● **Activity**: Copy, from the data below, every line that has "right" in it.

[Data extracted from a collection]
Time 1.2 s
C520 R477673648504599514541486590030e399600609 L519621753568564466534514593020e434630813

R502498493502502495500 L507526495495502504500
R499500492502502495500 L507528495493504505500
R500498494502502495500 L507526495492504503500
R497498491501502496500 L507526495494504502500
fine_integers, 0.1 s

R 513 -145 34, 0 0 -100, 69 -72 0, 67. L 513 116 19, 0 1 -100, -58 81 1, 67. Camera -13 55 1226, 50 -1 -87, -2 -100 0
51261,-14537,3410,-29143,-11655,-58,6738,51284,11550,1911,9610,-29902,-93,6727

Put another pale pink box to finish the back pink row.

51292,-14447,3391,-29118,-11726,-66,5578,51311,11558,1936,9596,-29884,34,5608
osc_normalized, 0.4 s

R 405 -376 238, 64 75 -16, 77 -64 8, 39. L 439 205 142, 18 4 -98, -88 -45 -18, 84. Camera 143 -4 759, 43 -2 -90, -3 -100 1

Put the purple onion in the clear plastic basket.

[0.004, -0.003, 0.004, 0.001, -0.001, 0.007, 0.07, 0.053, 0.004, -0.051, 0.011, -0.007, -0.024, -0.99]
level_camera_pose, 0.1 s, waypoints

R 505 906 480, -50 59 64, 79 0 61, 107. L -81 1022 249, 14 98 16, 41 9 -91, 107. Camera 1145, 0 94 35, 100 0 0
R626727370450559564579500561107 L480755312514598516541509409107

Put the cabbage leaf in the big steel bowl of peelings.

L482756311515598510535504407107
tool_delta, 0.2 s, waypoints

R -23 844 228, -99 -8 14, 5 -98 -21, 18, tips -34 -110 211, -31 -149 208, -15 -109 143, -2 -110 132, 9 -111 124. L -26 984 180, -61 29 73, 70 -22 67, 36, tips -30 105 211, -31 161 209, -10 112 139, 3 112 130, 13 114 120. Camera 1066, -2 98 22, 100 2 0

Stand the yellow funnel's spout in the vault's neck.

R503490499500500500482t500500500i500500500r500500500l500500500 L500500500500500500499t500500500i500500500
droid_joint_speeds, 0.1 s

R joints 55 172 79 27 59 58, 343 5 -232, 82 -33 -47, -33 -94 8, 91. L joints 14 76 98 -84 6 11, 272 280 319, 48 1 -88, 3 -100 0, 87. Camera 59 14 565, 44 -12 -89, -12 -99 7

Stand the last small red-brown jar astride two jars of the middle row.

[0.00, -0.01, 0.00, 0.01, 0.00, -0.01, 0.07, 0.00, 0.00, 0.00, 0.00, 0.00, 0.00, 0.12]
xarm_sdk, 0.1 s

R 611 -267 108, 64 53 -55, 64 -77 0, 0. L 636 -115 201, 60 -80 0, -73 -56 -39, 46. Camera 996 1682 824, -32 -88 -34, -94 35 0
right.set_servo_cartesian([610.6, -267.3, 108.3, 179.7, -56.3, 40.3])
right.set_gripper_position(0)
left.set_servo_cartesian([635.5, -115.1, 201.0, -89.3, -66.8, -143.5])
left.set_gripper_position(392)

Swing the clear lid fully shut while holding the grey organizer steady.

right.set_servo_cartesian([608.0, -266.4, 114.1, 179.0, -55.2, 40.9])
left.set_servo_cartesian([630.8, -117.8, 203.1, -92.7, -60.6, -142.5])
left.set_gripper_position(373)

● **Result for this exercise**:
right.set_servo_cartesian([610.6, -267.3, 108.3, 179.7, -56.3, 40.3])
right.set_gripper_position(0)
right.set_servo_cartesian([608.0, -266.4, 114.1, 179.0, -55.2, 40.9])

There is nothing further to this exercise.